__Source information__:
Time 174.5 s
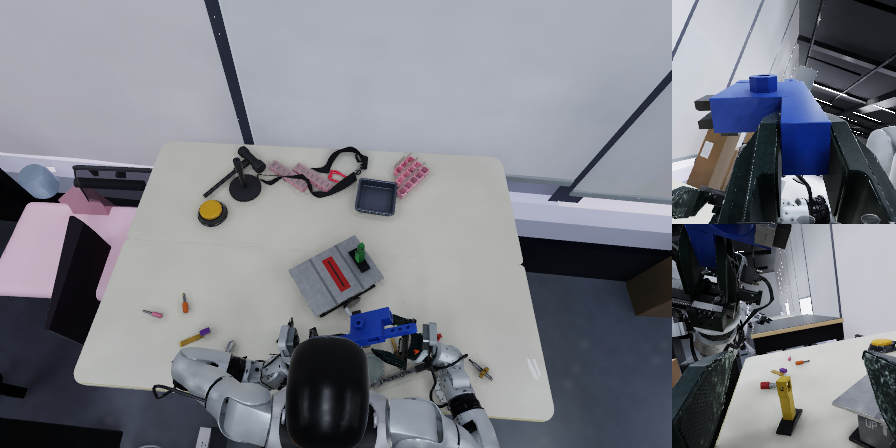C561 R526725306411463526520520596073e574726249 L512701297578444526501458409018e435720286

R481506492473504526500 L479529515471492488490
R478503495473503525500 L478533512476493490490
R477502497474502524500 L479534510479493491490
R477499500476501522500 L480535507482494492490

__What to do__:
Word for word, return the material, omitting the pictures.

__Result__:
Time 174.5 s
C561 R526725306411463526520520596073e574726249 L512701297578444526501458409018e435720286

R481506492473504526500 L479529515471492488490
R478503495473503525500 L478533512476493490490
R477502497474502524500 L479534510479493491490
R477499500476501522500 L480535507482494492490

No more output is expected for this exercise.